- Associated Press - Sunday, April 27, 2014

TAMPA, Fla. (AP) - The U.S. Air Force can throw a mighty arsenal at its enemies. Smart bombs. Bunker busters. Fighter jets. Flying gunships. Atomic bombs.

What weapon does the world’s most powerful Air Force pull out of its multitrillion-dollar inventory to keep aircraft-damaging birds away from MacDill Air Force Base?

It’s got a tail, hates thunder and loves a car ride - Sonic, a border collie with gumption.

“She’s a great tool,” said Sonic’s handler, ecologist Lindsey Garven, who quickly corrected herself. “Not a tool. She’s a co-worker.”

The military honcho who decided before World War II that it was a good idea to put an airstrip on a coastal wetland probably wasn’t thinking about birds. They dominated the skies over South Tampa long before the KC-135 aerial refueling aircraft that today fly out of MacDill.

More than many Air Force bases, MacDill is in a continuous state of war against dozens of species of birds, from menacing vultures (akin to a flying bowling ball) to quacking ducks and dozens of species in between.

Garven, 29, and Sonic, a dog rescued from a shelter who is between 6 and 9 years old, are the last defense, the team that patrols MacDill chasing birds away from runways.

Both are civilians employed by Birdstrike Control Program of Willis, Texas, a private company hired by the Air Force.

It’s work that is critically important, according to MacDill pilots whose aircraft risk a crash if a bird is sucked into and disables a jet engine or pops a hole in the fuselage.

Keeping birds at bay “is incredibly important at MacDill because of the migratory bird population. We’ve got coastal birds. And you can’t get MacDill away from coastline,” said Lt. Col. Jake Hartigan, 39, a MacDill pilot.
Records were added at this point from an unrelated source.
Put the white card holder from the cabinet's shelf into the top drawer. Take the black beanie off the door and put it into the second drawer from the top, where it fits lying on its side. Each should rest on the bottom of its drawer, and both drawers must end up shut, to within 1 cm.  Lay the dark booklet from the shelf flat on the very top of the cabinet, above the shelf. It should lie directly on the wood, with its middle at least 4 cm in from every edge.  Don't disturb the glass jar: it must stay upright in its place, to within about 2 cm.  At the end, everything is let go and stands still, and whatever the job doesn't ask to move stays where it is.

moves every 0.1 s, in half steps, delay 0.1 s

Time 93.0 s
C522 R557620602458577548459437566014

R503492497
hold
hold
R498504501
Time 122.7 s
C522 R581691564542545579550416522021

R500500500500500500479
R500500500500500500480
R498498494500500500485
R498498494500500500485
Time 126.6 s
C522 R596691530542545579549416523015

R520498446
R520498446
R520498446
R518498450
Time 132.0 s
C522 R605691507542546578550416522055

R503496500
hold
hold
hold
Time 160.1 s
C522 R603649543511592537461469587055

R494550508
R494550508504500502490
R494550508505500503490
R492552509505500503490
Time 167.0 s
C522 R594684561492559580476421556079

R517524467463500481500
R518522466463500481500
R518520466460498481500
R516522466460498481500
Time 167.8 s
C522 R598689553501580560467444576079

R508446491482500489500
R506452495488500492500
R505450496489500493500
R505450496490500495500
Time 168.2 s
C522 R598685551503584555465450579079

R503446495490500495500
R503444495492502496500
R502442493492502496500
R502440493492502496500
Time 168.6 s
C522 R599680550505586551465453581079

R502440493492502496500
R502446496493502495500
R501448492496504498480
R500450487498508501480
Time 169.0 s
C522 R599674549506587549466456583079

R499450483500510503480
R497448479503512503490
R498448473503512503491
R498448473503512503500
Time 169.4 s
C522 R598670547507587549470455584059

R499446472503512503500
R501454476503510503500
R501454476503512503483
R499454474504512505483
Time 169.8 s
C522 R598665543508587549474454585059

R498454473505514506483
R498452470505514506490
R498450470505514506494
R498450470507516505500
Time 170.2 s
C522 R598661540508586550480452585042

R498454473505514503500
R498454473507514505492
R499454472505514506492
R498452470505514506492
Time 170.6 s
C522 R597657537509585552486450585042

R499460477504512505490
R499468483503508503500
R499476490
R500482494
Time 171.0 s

Any bird, tiny or huge, is a potential problem, Hartigan said. Sometimes planes will suck small birds into their engines, he said, and the pilot doesn’t even realize it.

Then there are days like May 24, 2012.

A Royal Canadian Air Force jet struck several vultures during a landing approach at MacDill. One of the birds hit the jet’s nose, punching a hole in the fuselage. In the cockpit, warning lights began blinking. Electrical systems failed. The crew said damage was massive.

But the jet’s engines didn’t quit, and the plane landed safely.

Garven, Sonic’s handler, said she sometimes uses loud pyrotechnics to scare birds off runways or adjacent grounds. She even flies a small, remote-controlled airplane into flocks of circling vultures to shoo them off.